WASHINGTON, March 8 (Reuters) - Executive compensation disclosures, recently expanded under new regulations, are in some cases suffering from “overlawyering” and need to be written in plain English, the chairman of the U.S. Securities and Exchange Commission said on Thursday.
Speaking at the Corporate Counsel Institute’s annual symposium, Christopher Cox said that some explanations of executive compensation in companies’ proxy statements are running more than 40 pages, yet not telling investors enough about how the bosses are being paid.
“This slavish adherence to boilerplate disclosure is what we’re trying to stamp out,” Cox said.
Cox encouraged the lawyer-dominated audience to “plainly tell the executive compensation story.”
He also said the SEC will be electronically tagging the executive compensation data released in proxy statements.
The agency will then put an interactive data link on the Internet around June, which will allow the public to compare compensation data for several hundred of the largest companies.
“Investors have a right to this information,” Cox said.
Under the SEC’s new pay disclosure rule, companies must include in their annual proxies a single number that combines salary, bonus, perks and other compensation awarded to each top executive in a given year.
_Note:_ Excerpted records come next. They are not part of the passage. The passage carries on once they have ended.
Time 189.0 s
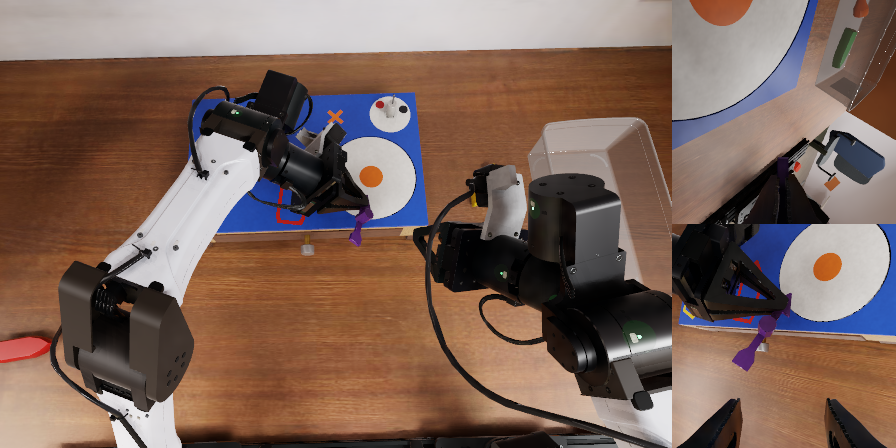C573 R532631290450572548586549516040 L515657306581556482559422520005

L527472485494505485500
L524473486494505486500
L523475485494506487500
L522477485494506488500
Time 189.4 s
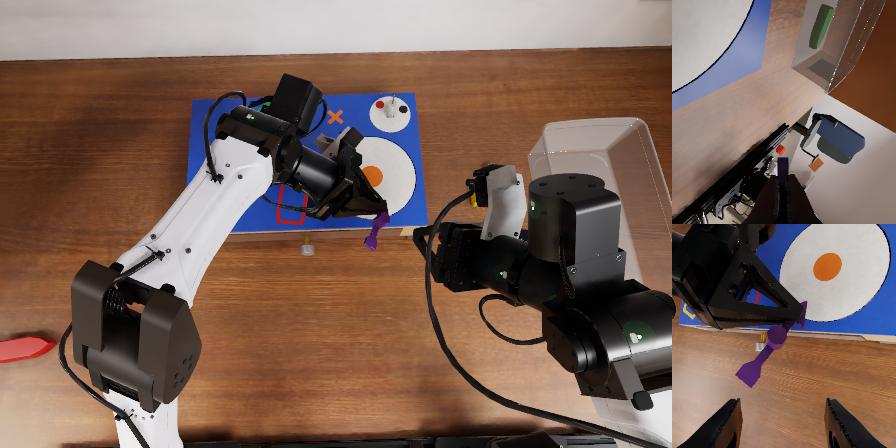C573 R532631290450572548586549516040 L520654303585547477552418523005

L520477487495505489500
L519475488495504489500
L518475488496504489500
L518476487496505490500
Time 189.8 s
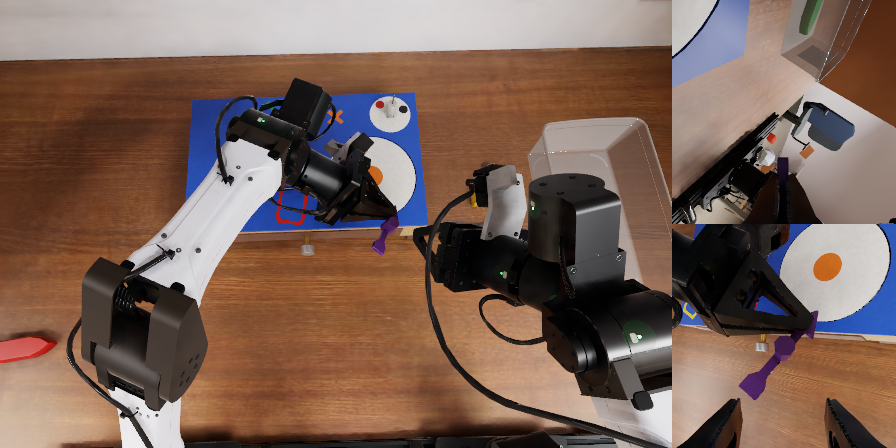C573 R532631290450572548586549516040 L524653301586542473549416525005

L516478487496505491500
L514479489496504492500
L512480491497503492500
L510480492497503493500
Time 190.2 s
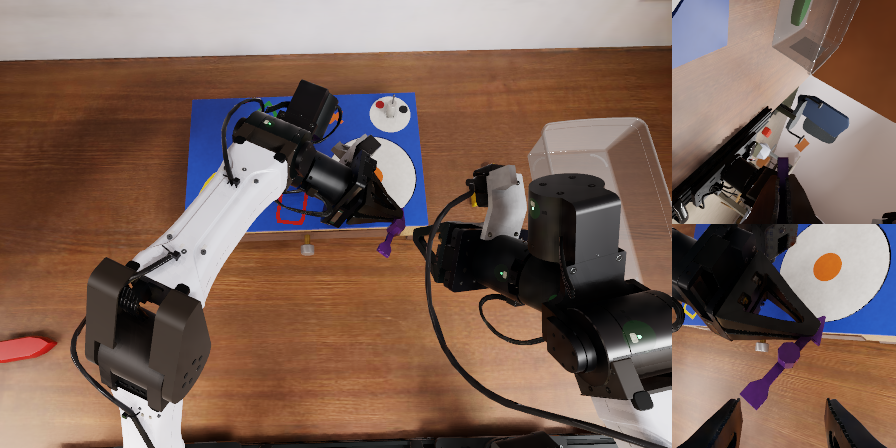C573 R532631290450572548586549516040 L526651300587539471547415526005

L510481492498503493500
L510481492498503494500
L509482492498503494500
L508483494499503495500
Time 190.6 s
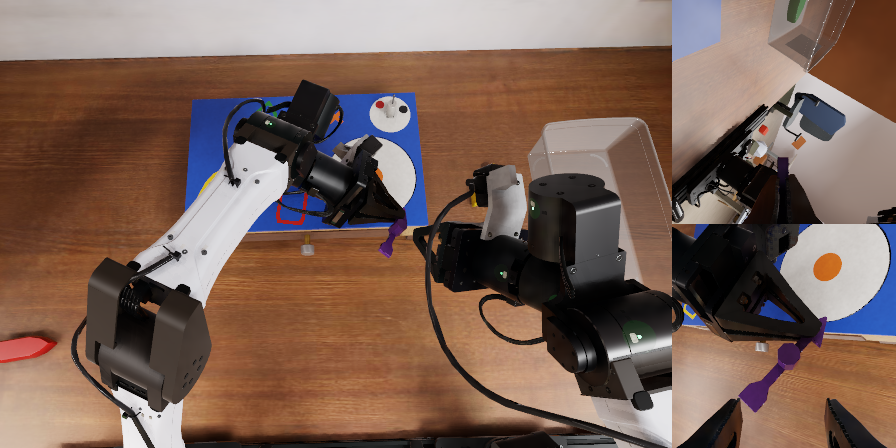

Companies have also been expanding their explanation of the compensation figures in the proxy statements.
Soaring executive pay has drawn criticism from investors and lawmakers. Massachusetts Democrat Barney Frank, the chairman of the U.S. House Financial Services Committee has characterized executive compensation as having run amok.
Recent big exit packages for two prominent executives, ex-Pfizer (PFE.N) chief Hank McKinnell and former Home Depot (HD.N) CEO Robert Nardelli, has further fueled the debate over executive compensation.
Cox, a former Republican congressman from California and a strong advocate of free markets, has said it is in the interest of shareholders to get the best possible executive talent at the lowest possible price.